Over the year, capital city prices ballooned to a record high of $313,74, up 12.8% over the year.


“Record population growth in Australia over the past decade has been accompanied by an economy with remarkably low and stable mortgage rates and demand for housing has grown very substantially as a result,” the report said.

“The ability of new home building activity to respond to this increased demand has been held back by insufficient supply of shovel-ready residential land.”

This, according to Australia’s Housing Industry Association (HIA), is only making the task of solving Australia’s housing affordability crisis worse.

“The high cost of new residential land is at the heart of Australia’s housing affordability crisis,” said HIA Senior Economist Shane Garrett.

“The housing industry’s ability to ramp up the supply of new dwellings as demand dictates is hampered by the inconsistency of the land supply pipeline. The time it takes for land to be made available to builders is unnecessarily long.”

Eliza Owen, CoreLogic’s Commercial Research Analyst, said the enormous increase in land prices partially reflects ongoing strong demand despite a recent softening in the east coast housing markets.

“The 6.5% acceleration in vacant residential land prices suggests strong demand, even in the context of our largest residential markets passing peak growth rates for the current cycle,” she says.

“The CoreLogic Hedonic Home value index is showing a 1% quarterly decline in capital city dwellings in the three months to January, led by the Sydney market which saw a 2.5% decline.

“Despite the softening in capital growth, land prices were driven higher by long term confidence in some Australian metropolitan markets.”

Along with strong demand, another major factor behind the increase was a sharp drop in supply with turnover falling to levels not seen in five years.

“Our preliminary estimate suggests that the vacant residential lot sales volume dropped by 10.3% during the quarter and 20.4% from a year earlier.

That largely reflected a quarterly decline of 10.9% in Australia’s capital cities, leaving the drop on a year earlier at 20.9%.

“Melbourne is Australia’s most active residential land market with preliminary figures indicating that 3,201 lots were transacted during the quarter, equivalent to over one in five (23%) of the national total,” the report said.

“During the same period, Brisbane was the second most active residential land market with 1,928 lots sold accounting for 13% of the national total, followed by Perth in third place with 1,829 transactions, or 12% of the total.

“Although Sydney has the highest volume of building activity it is only the fourth largest residential land market at 8% of the total.”

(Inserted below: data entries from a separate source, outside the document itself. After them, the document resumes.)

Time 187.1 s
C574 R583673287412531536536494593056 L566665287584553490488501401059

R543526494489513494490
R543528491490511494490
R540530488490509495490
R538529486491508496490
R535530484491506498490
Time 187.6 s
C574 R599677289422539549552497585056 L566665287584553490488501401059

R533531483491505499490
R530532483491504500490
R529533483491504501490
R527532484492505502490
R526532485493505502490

With demand strong and supply far smaller than levels seen in recent years, median lot prices rose dramatically in Melbourne and Sydney over the year, lifting by 33% and 10.3% respectively.

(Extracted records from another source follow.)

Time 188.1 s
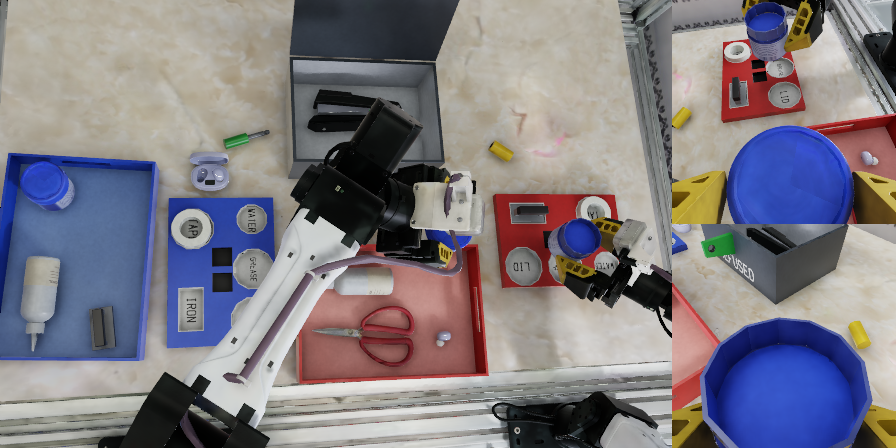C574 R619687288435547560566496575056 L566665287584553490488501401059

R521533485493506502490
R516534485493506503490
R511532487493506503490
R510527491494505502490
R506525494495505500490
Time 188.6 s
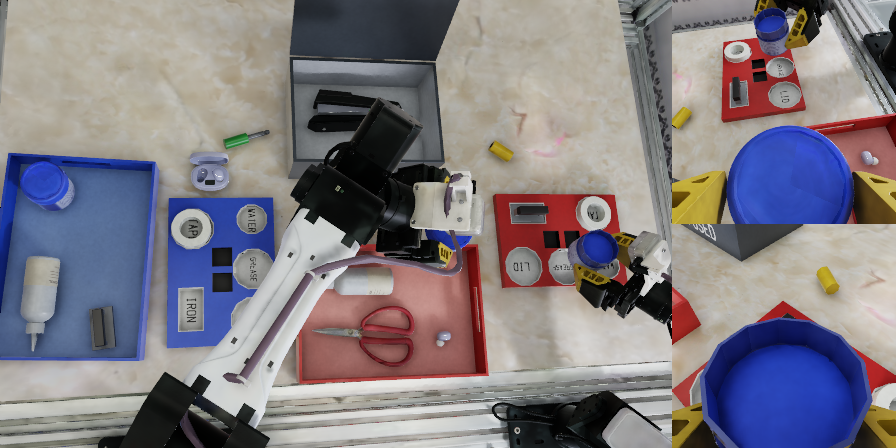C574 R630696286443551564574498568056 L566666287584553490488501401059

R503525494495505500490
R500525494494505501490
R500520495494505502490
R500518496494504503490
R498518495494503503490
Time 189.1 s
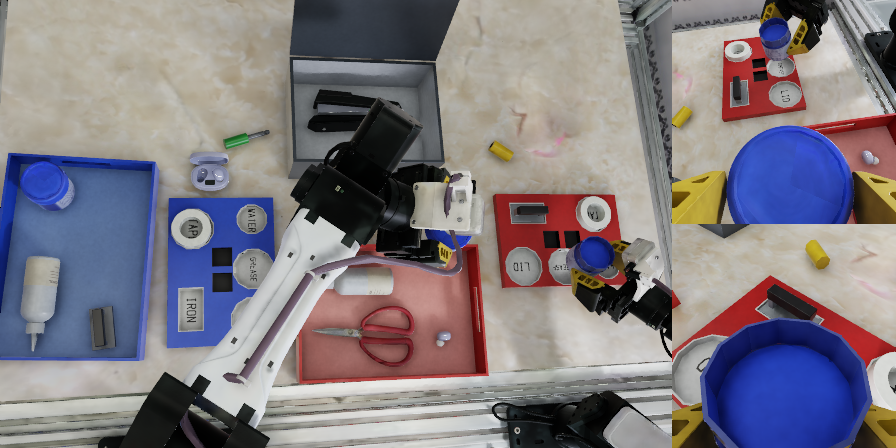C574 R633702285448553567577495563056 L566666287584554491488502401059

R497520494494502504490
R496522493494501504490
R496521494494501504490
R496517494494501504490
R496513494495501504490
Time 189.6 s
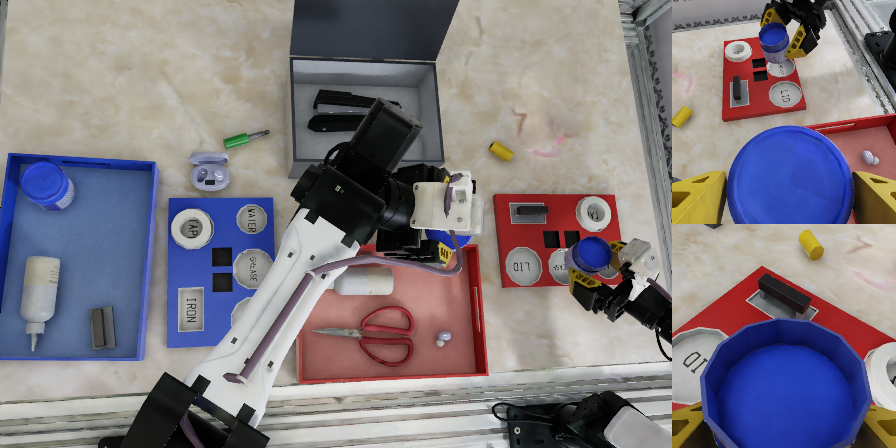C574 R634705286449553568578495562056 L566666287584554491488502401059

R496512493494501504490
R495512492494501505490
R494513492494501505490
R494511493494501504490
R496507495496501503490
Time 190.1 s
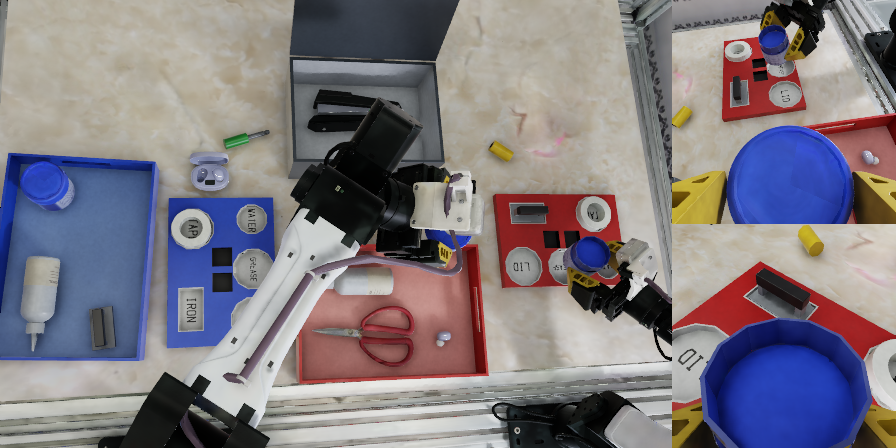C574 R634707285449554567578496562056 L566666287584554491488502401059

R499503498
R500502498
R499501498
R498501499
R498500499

These are Australia’s fastest growing capitals in terms of population increase, according to latest data released by the ABS. They’re also home to the highest median house prices in the country.

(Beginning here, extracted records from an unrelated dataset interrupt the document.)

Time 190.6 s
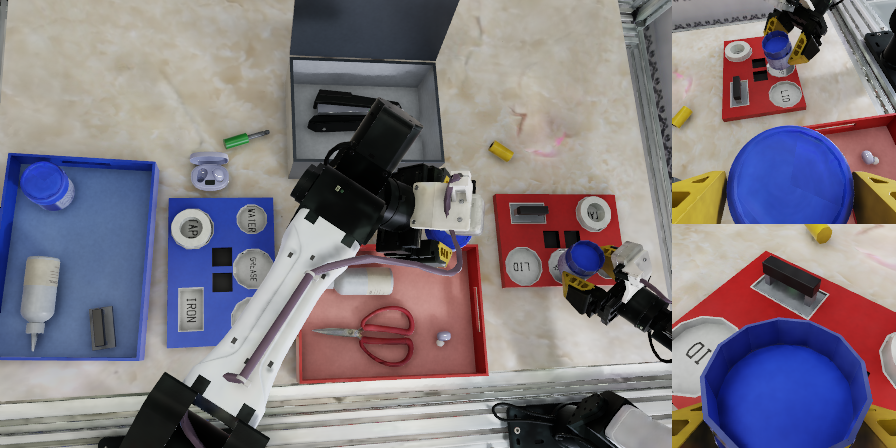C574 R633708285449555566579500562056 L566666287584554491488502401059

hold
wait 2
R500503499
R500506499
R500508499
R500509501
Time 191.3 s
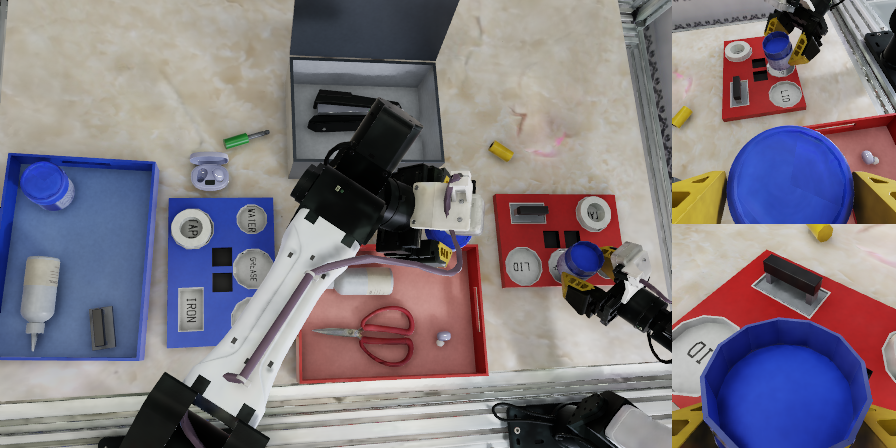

“Median lot prices in both Sydney ($480,000) and Melbourne ($331,000) reached new all-time highs during the September quarter,” the report said.

Perth, at 9%, also recorded a strong increase in prices over the year, rising to $272,500.

At the other end of the spectrum, median lot prices fell in Hobart, Brisbane and Adelaide, declining 16.7%, 7.2% and 4.3% respectively to $125,000, $231,000 and $225,000.

This table from the report shows the movement in median lot prices over the past five years.

Excluding the impact of different lot sizes on offer, the median price per square meter jumped by $48 in Melbourne, $44 in Perth and $28 in Adelaide over the quarter.

Prices in Hobart, Sydney and Brisbane went in the other direction, falling $27, $11 and $1 per meter respectively.

Longer term, as seen in this next chart from the report, prices per square meter have skyrocketed over the past decade in Australia’s southeastern corner, tripling in Melbourne and doubling in Sydney, Brisbane and Adelaide.